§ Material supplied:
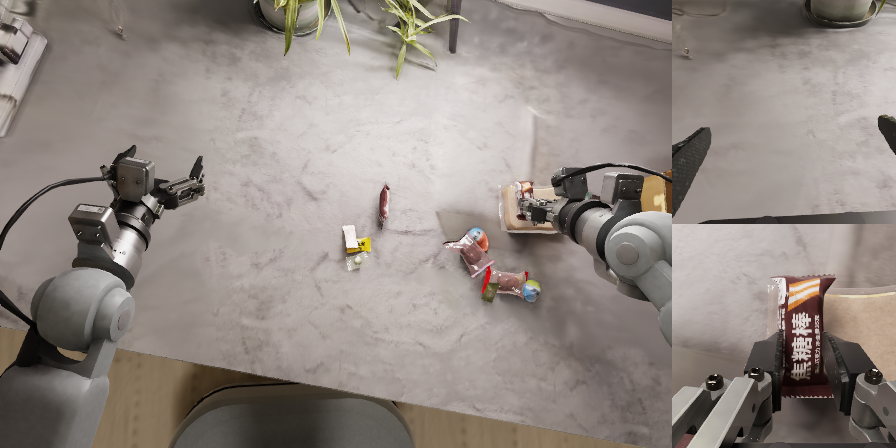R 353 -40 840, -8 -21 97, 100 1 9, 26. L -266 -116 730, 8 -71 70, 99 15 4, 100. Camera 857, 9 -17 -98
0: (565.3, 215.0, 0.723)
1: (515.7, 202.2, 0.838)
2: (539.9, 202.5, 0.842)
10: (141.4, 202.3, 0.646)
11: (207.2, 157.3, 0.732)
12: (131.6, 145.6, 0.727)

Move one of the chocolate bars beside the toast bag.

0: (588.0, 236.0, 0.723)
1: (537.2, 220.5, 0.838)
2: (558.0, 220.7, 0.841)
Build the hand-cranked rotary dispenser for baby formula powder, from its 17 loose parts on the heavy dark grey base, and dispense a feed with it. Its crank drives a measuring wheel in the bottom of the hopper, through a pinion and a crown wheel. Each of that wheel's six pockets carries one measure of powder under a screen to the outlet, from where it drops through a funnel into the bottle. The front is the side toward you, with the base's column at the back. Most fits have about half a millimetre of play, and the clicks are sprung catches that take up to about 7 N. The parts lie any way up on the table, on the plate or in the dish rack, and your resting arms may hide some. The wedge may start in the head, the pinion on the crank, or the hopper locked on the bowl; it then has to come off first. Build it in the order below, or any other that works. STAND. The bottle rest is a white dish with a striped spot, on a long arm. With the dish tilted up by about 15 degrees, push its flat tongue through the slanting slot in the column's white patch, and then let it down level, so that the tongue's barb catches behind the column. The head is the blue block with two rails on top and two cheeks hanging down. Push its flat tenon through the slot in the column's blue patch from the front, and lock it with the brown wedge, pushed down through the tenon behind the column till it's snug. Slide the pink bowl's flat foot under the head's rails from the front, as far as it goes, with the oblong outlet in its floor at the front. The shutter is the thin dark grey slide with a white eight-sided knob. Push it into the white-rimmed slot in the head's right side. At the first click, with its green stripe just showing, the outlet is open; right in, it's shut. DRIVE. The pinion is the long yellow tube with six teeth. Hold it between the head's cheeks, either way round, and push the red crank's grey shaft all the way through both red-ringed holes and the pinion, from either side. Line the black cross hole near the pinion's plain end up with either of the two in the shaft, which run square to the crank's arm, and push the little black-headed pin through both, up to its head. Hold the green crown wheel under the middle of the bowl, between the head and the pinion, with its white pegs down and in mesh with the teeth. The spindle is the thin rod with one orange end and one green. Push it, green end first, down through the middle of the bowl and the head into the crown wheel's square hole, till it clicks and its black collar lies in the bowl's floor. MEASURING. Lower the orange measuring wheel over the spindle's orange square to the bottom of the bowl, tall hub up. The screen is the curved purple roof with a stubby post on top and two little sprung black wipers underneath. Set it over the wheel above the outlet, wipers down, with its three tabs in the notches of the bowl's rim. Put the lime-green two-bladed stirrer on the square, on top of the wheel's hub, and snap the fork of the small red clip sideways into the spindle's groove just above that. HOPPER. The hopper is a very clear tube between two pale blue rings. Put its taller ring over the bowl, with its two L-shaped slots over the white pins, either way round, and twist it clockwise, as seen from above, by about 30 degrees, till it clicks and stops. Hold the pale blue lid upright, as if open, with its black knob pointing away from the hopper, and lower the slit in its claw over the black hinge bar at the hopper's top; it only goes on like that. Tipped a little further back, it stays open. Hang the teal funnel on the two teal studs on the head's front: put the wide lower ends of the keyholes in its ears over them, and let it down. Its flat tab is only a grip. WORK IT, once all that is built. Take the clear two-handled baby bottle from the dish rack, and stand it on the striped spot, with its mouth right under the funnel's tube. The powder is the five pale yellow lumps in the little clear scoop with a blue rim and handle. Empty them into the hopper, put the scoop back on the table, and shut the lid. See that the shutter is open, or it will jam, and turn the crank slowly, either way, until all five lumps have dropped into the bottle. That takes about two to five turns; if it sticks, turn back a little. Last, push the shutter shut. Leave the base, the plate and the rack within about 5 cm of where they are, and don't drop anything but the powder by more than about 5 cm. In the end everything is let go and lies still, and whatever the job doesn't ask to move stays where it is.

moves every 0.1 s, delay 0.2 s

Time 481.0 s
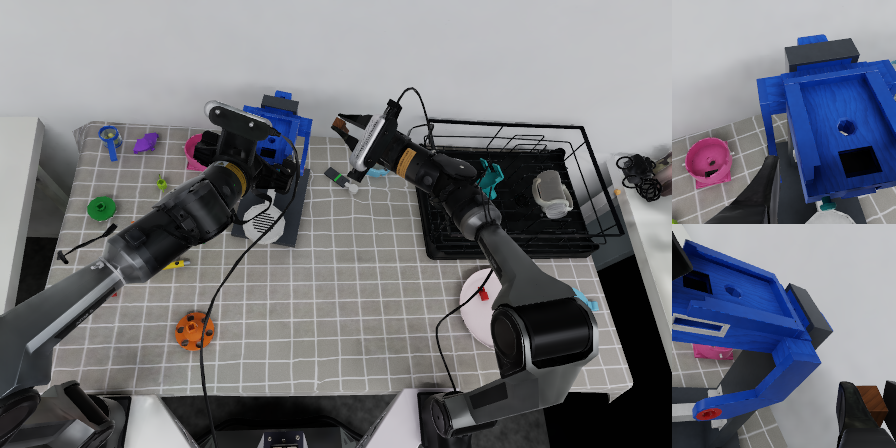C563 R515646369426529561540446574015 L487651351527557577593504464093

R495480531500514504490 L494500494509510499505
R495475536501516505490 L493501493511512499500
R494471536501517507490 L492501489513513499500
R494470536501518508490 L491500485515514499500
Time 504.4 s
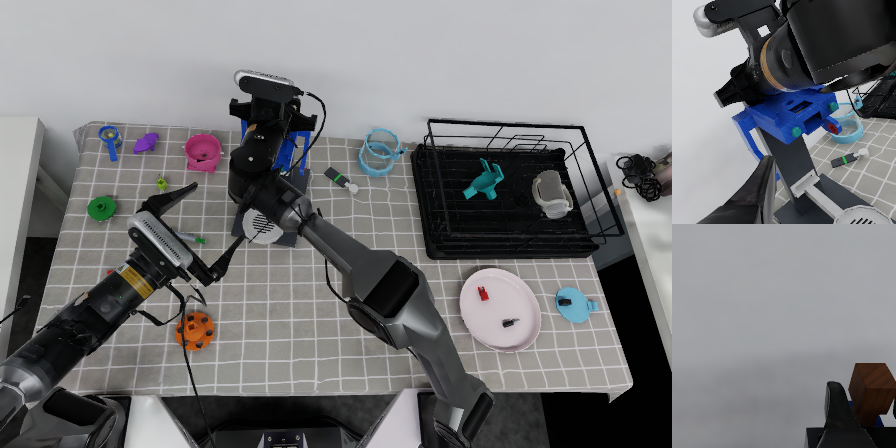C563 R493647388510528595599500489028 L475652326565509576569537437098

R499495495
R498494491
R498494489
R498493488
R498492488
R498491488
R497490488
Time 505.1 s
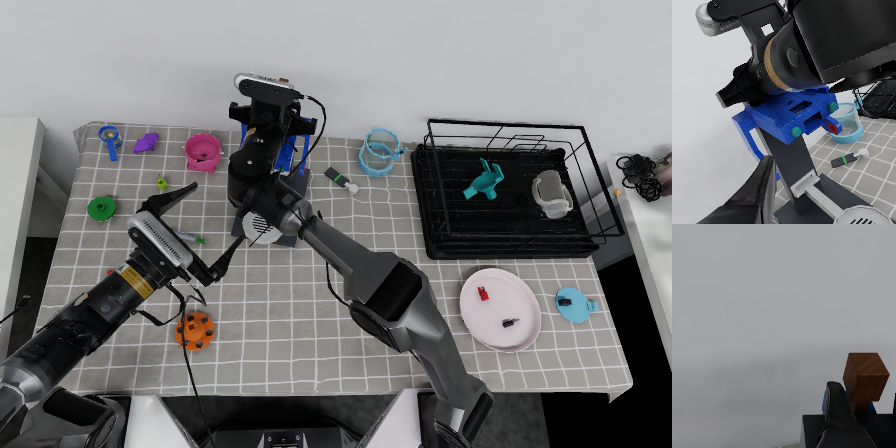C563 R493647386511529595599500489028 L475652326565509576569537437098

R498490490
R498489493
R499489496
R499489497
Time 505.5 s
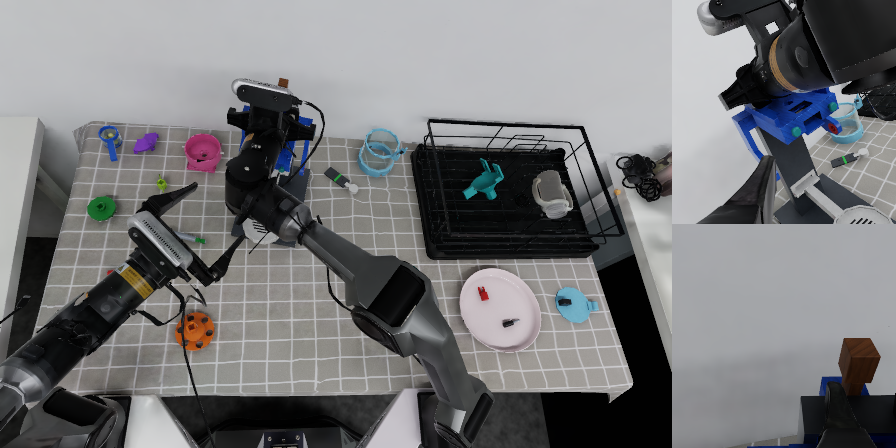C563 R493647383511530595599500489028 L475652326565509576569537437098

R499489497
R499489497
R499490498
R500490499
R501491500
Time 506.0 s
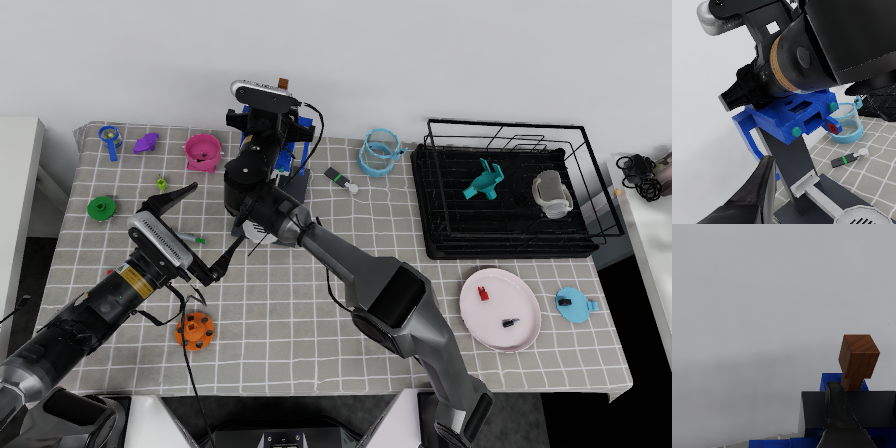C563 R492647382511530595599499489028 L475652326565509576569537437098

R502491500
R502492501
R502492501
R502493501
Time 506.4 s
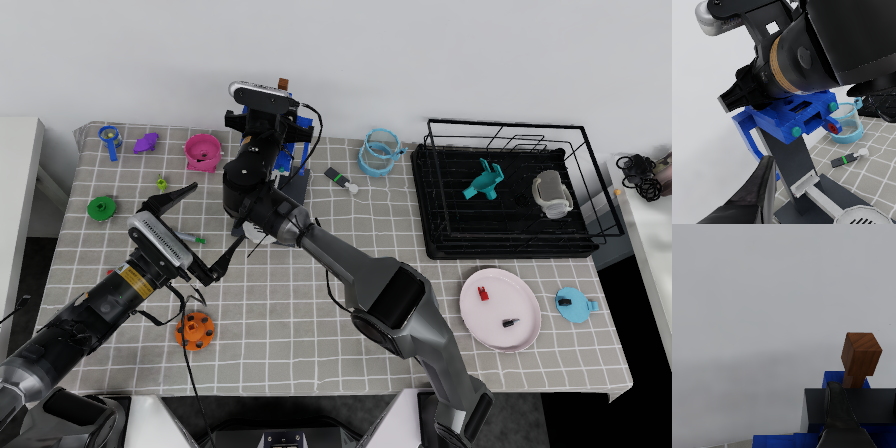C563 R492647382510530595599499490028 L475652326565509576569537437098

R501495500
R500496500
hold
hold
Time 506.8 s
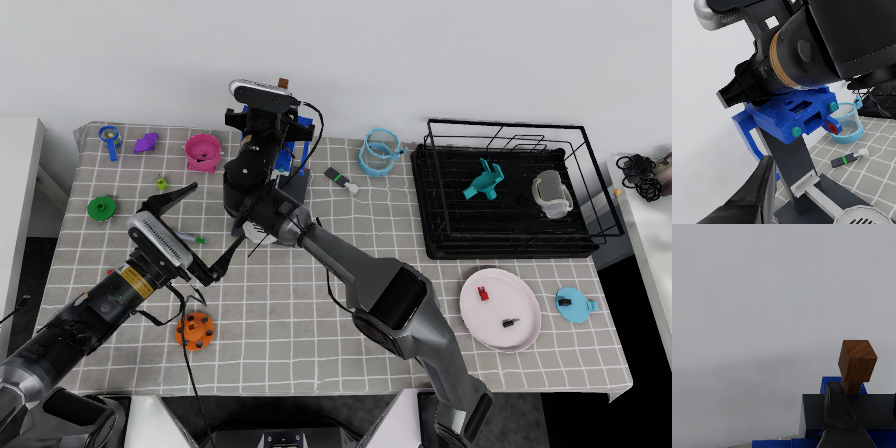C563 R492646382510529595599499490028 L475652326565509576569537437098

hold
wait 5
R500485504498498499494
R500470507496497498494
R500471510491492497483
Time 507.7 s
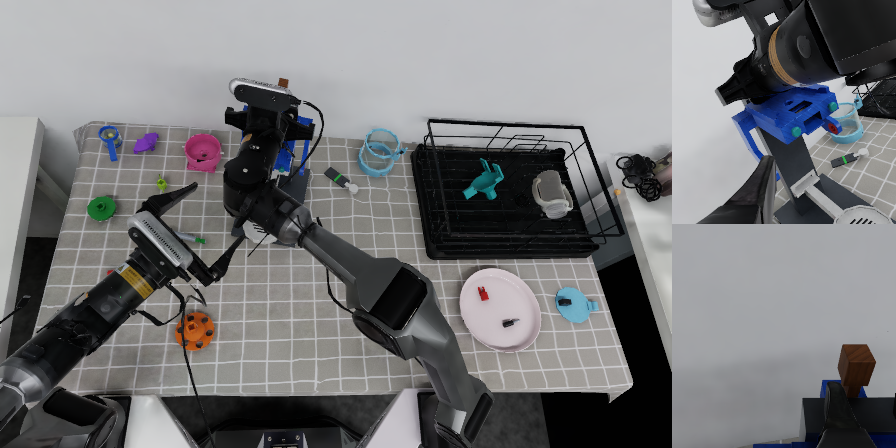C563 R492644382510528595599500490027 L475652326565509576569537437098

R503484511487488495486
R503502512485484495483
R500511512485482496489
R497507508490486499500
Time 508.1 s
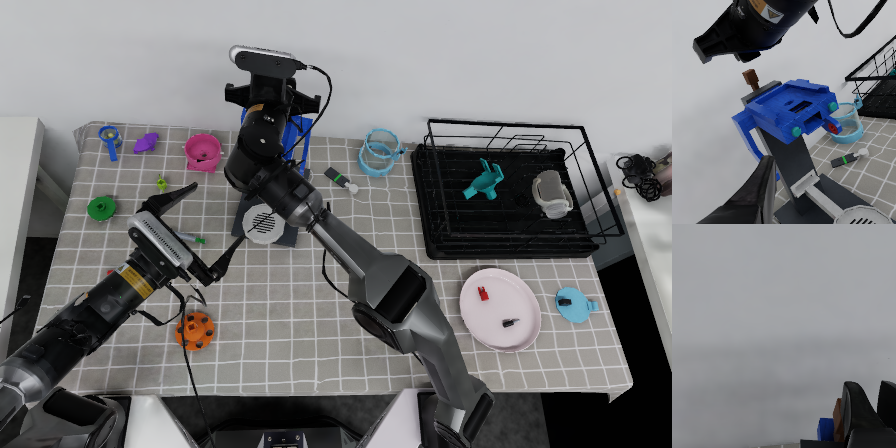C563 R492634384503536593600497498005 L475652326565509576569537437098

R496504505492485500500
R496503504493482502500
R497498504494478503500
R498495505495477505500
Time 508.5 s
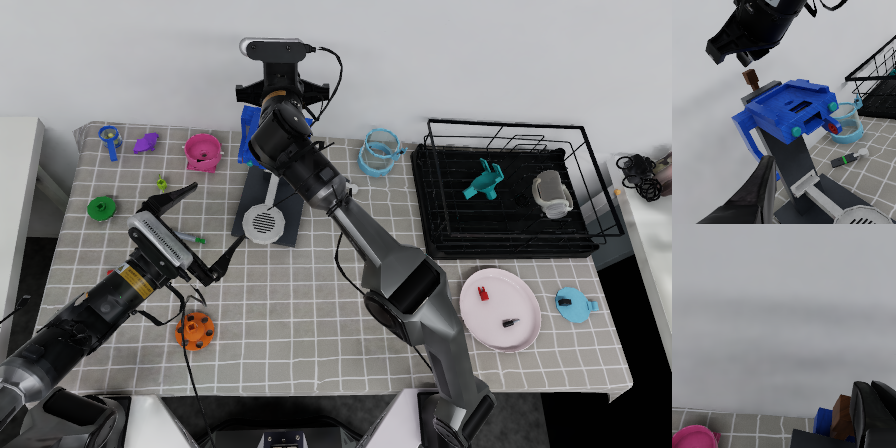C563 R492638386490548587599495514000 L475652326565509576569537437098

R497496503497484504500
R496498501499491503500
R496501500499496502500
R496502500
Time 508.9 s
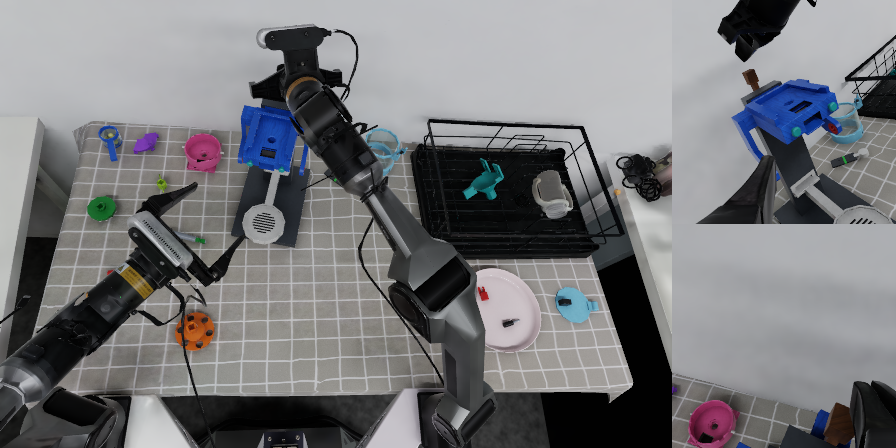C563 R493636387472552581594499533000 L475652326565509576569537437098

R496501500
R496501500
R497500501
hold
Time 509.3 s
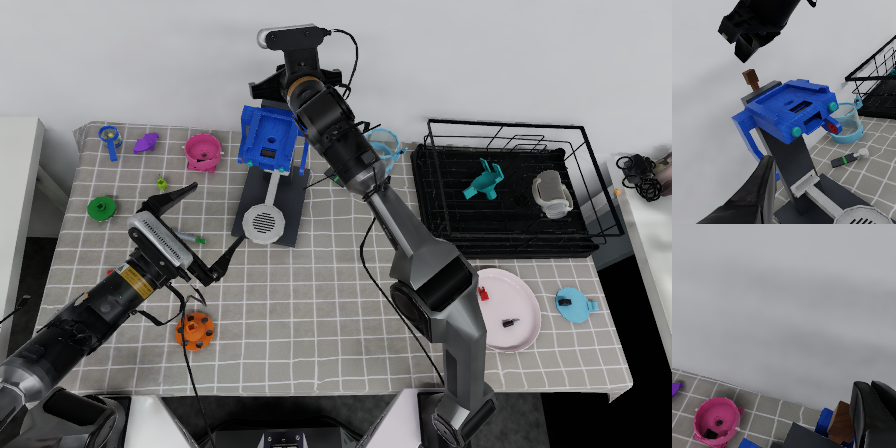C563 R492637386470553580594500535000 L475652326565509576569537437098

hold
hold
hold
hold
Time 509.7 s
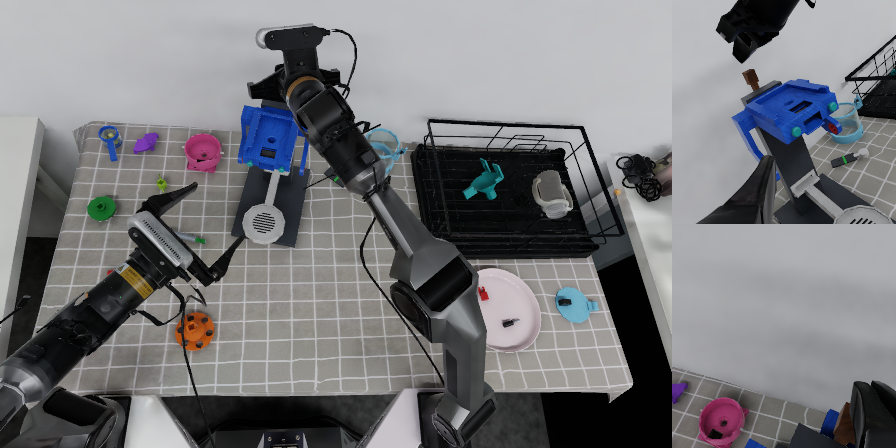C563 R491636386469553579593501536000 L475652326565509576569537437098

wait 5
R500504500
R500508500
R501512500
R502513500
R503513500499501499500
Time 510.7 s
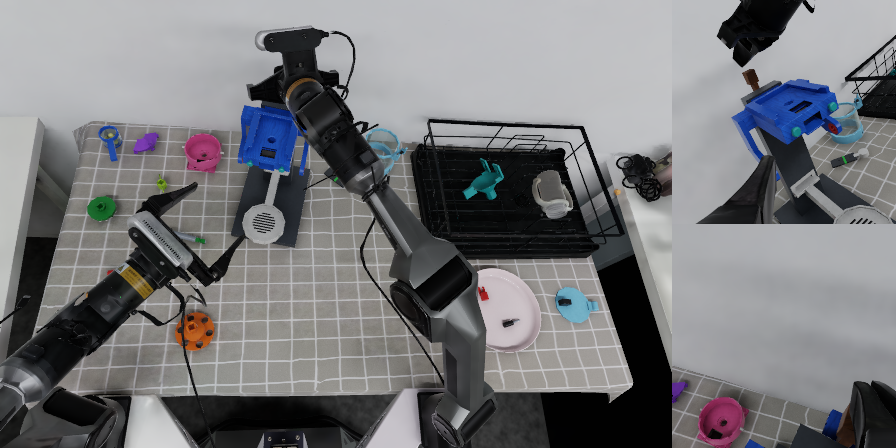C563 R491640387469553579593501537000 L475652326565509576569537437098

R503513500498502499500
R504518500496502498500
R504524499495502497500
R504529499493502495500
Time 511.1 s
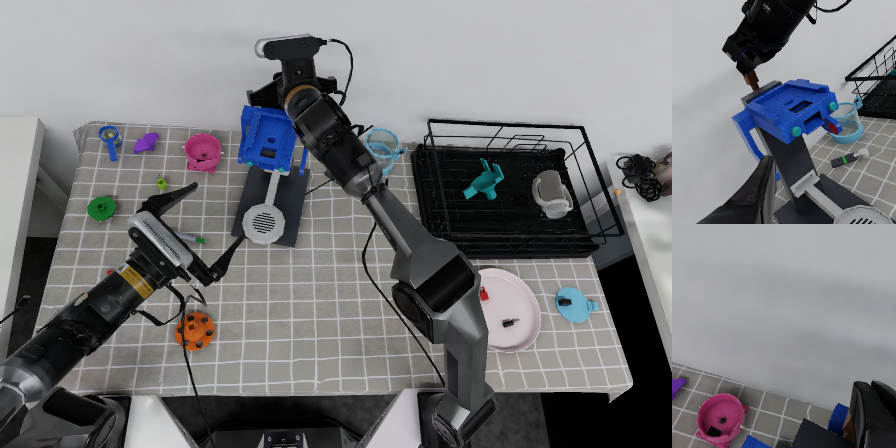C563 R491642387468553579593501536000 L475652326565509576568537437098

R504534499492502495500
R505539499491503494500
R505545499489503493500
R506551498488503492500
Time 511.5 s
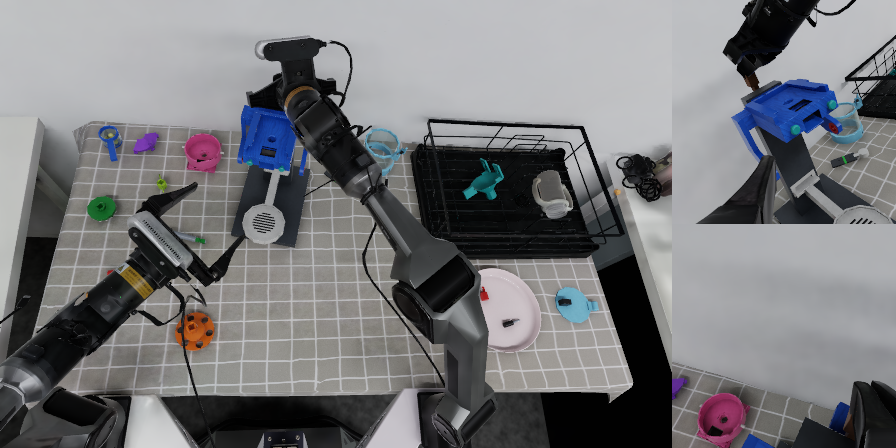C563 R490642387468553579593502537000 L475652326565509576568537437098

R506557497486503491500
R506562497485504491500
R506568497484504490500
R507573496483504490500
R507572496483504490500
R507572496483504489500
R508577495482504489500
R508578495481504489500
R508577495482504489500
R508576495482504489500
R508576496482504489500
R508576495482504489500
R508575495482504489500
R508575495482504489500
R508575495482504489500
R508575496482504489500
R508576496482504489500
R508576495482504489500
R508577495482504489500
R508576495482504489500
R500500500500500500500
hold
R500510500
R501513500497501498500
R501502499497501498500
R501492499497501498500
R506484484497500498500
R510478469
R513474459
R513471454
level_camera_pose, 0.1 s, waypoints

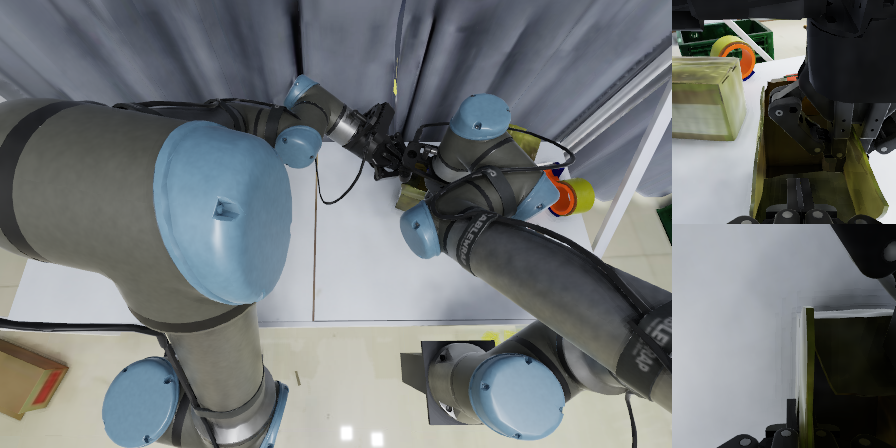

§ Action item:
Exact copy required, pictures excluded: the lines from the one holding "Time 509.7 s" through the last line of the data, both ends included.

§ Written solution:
Time 509.7 s
C563 R491636386469553579593501536000 L475652326565509576569537437098

wait 5
R500504500
R500508500
R501512500
R502513500
R503513500499501499500
Time 510.7 s
C563 R491640387469553579593501537000 L475652326565509576569537437098

R503513500498502499500
R504518500496502498500
R504524499495502497500
R504529499493502495500
Time 511.1 s
C563 R491642387468553579593501536000 L475652326565509576568537437098

R504534499492502495500
R505539499491503494500
R505545499489503493500
R506551498488503492500
Time 511.5 s
C563 R490642387468553579593502537000 L475652326565509576568537437098

R506557497486503491500
R506562497485504491500
R506568497484504490500
R507573496483504490500
R507572496483504490500
R507572496483504489500
R508577495482504489500
R508578495481504489500
R508577495482504489500
R508576495482504489500
R508576496482504489500
R508576495482504489500
R508575495482504489500
R508575495482504489500
R508575495482504489500
R508575496482504489500
R508576496482504489500
R508576495482504489500
R508577495482504489500
R508576495482504489500
R500500500500500500500
hold
R500510500
R501513500497501498500
R501502499497501498500
R501492499497501498500
R506484484497500498500
R510478469
R513474459
R513471454
level_camera_pose, 0.1 s, waypoints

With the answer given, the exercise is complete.